Recent ArcGIS Hub issues with reliable downloads
Since we launched ArcGIS Hub as Open Data in 2014, organizations and communities around the world have come to rely on Hub as their platform for sharing authoritative data. We continually add and expand features for improving the accessibility and utility of these data by anyone. In addition to these features, we know that reliable downloads are a requirement that must be maintained.
Over the past few months, there have been several instances of limited download availability. We apologize for those unforeseen issues and are diligently working to improve our platform, processes, and communications to provide you with the confidence and in your choice of using ArcGIS Hub as your authoritative data sharing system.
To support your work ensuring that your servers are effectively configured and available I want to share important details with you about how the Hub data sharing and download system works, what recently occurred, and what we are doing to improve the system.
How Hub Downloads work
ArcGIS Hub provides an integrated, easy to use, and automatic system for sharing data in a variety of common, open formats. The ArcGIS platform is comprised of individual servers hosted both on-premise and in cloud services - each with slightly different server versions, infrastructure configurations, and a great variety of attribute and geometry complexity.
Our goal is to provide automatic, up-to-date downloads, regardless of these variations in backend services. To accomplish this, the Hub technology uses ArcGIS Online Items and Groups that create a metadata registry of content. When you specify that data should be made available for download, ArcGIS Hub creates a cache of the data by crawling the server and publishing the various file formats. When you first register a service, we pre-cache the data so that it’s available immediately for data users. When someone requests the download, we verify that the currently cached version is up-to-date with the server and if so we send them the file. If the data is out of date, we generate a new download file for them on demand. We also added periodic daily checking of data caches against your servers and preemptively update these caches for the next users.

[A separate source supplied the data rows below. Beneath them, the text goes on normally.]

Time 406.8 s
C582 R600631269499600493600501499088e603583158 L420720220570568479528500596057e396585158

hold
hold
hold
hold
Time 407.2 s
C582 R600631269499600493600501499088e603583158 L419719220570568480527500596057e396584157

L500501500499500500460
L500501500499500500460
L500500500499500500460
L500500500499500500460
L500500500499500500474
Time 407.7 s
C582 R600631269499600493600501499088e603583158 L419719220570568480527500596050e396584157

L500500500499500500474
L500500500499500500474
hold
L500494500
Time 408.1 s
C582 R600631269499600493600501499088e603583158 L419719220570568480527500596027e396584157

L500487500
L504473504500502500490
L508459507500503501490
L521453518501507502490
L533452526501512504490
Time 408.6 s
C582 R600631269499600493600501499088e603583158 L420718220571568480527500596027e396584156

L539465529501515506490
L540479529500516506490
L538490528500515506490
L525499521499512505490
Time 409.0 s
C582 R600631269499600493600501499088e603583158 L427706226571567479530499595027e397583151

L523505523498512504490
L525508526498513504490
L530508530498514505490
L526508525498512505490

Sometimes there are issues when creating downloads from these servers. There are many reasons, from system outages of on-premise servers, to misconfigured layers that cause queries to fail. We provide administrative error messages and warnings and you will soon see new and more actionable versions of these messages in Hub. We are also developing more options for you to schedule these cache updates based on your publishing processes.
Recent download issues
Along with making sure data you share is readily available, we also need to ensure that data is no longer accessible once it is no longer shared. Recently we changed how we remove cached download files. Unfortunately, the logic for removing these invalid download caches sometimes also removed valid download caches. An error in the application logic caused valid download caches to be deleted.
We receive system alerts immediately, 24 hours a day, 7 days a week. However, by the time the issue was identified and resolved, we needed to recreate the download files for many datasets.

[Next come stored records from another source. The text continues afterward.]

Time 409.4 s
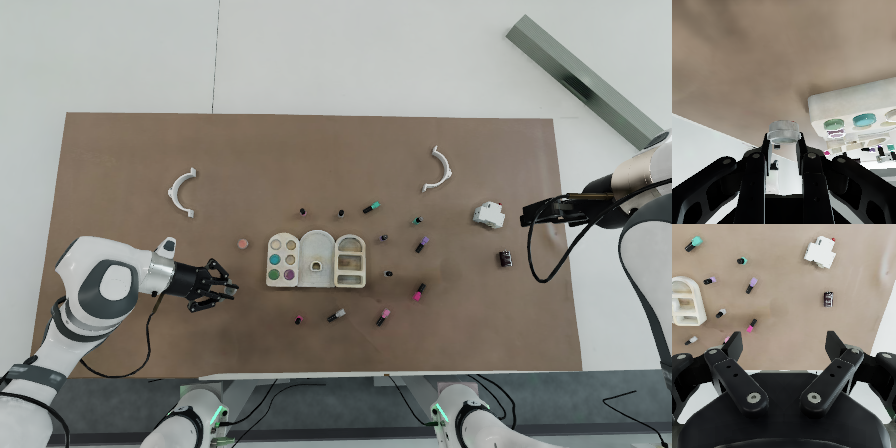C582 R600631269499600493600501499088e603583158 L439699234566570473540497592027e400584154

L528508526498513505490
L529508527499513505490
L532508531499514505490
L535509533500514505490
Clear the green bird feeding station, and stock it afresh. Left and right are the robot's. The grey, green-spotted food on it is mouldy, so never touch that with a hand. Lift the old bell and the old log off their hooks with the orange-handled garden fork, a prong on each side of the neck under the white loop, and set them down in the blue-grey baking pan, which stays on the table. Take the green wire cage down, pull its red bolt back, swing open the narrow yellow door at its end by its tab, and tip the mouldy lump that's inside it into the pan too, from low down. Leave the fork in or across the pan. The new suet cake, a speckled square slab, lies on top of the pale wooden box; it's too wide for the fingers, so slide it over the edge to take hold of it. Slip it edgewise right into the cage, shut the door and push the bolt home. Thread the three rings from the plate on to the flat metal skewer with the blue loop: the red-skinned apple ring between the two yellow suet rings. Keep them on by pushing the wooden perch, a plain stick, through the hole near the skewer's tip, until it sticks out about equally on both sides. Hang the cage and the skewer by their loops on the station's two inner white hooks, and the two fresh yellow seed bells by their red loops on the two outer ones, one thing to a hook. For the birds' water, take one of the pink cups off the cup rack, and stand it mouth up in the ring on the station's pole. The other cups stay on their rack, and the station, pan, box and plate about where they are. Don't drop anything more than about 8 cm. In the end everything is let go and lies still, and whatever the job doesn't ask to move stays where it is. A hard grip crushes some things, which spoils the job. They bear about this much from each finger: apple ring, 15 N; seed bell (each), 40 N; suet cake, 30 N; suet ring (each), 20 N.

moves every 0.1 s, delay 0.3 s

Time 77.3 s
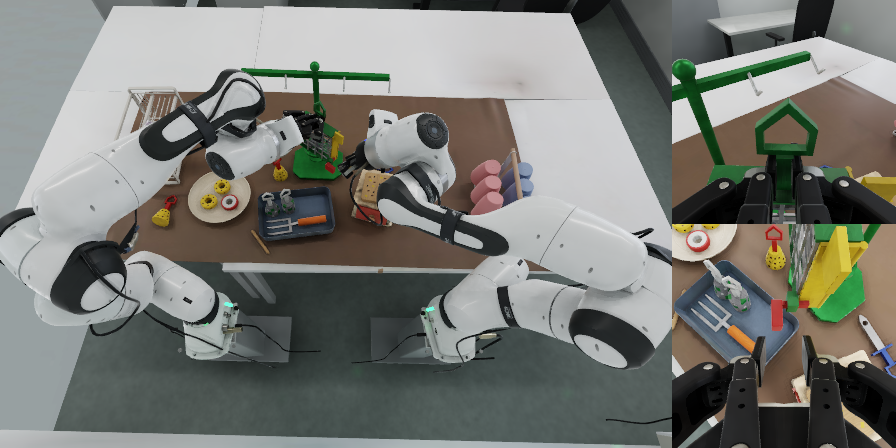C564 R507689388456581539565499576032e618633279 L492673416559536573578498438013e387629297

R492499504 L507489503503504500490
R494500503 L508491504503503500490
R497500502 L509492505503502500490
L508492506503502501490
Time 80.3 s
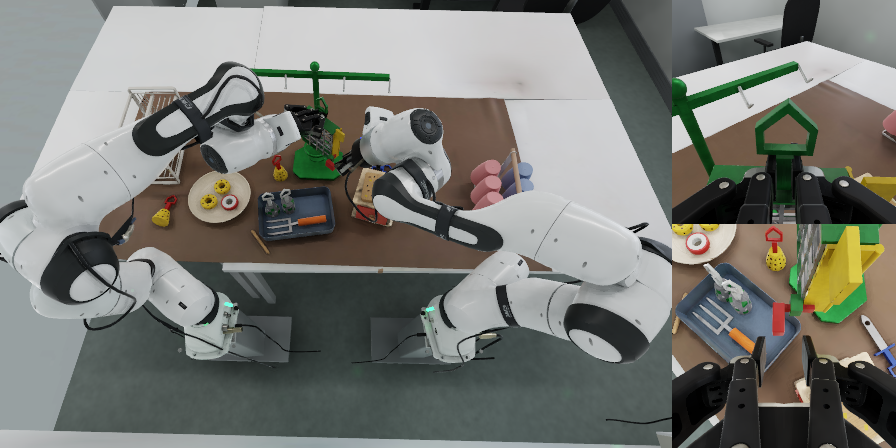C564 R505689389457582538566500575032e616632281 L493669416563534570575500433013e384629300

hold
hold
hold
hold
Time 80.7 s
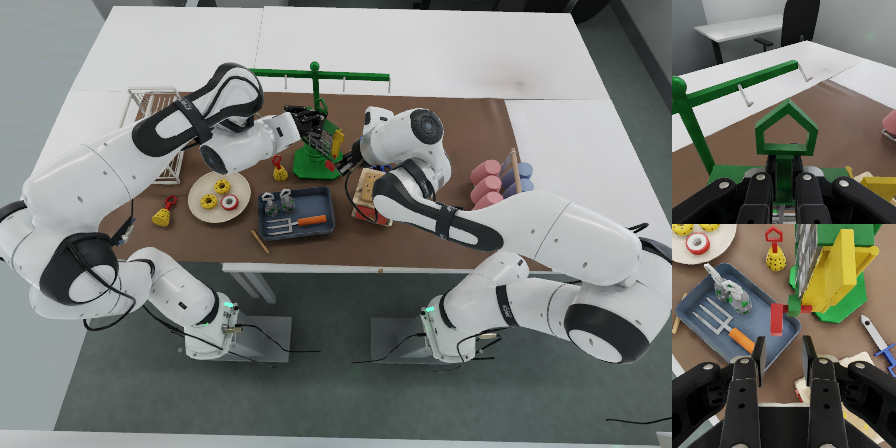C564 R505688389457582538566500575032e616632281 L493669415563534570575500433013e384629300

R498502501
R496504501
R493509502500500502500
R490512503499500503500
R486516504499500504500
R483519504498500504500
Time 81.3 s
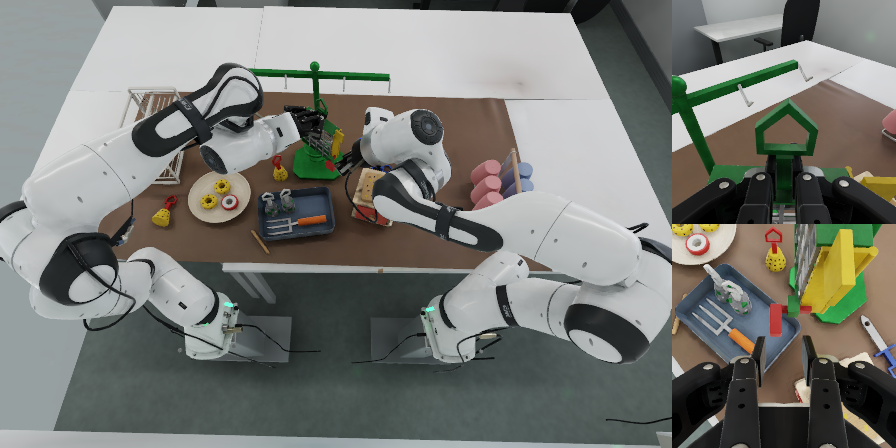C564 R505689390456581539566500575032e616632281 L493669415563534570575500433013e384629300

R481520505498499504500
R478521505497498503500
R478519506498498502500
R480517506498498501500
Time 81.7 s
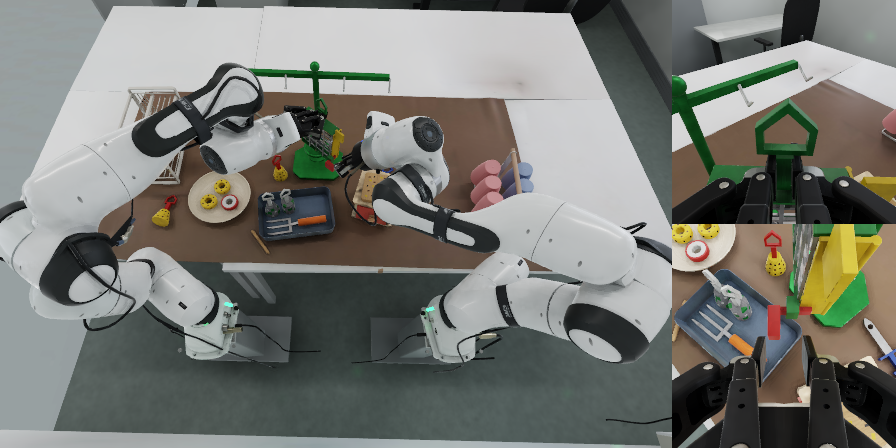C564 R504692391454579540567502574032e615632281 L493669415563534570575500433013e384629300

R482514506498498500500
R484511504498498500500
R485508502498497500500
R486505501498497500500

Plan for more reliable and trusted downloads
Our goal is to provide you and your users confidence in accessing and downloading data. To reinforce this, we are making several changes immediately to how we build, deliver, and report on downloads in Hub.
We have organized a development team focused on integrated systems operation and product capabilities that include downloads. This team of engineers is responsible for both the logic creating downloads as well as the infrastructure for providing the downloads are comprehensive and integrated.
Another useful tool we will provide you is a public dashboard of the current and historic status of Hub downloads and as well as other systems. This dashboard will provide a view for you to understand the current operating conditions as well as any potential issues and their expected resolutions. We are working with the ArcGIS Online team to also incorporate this information into the Online status page.
This new status dashboard will be an improved real-time and streamlined measurement of download operations that improve & resolve emerging issues more quickly. A summary of these alerts will be published to the dashboard so you can stay updated with current status. Additionally, we plan to integrate necessary alerts into the Hub user interface so that data users and admins can also be alerted to potential download issues as they are attempting to access data. At first, this will include system issues, but we also intend to allow you to share the current status of your own shared systems through these alerts. As stated before, sometimes downloads are unavailable due to your server infrastructure or external issues.
To support your work ensuring that your servers are effectively configured and available, we are investigating tools that you will be able to use for your own configuration review and monitoring. Publishing open data is straightforward but does require some consideration on how to effectively scale and maintain the underlying authoritative services.
As always, we appreciate any feedback or ideas.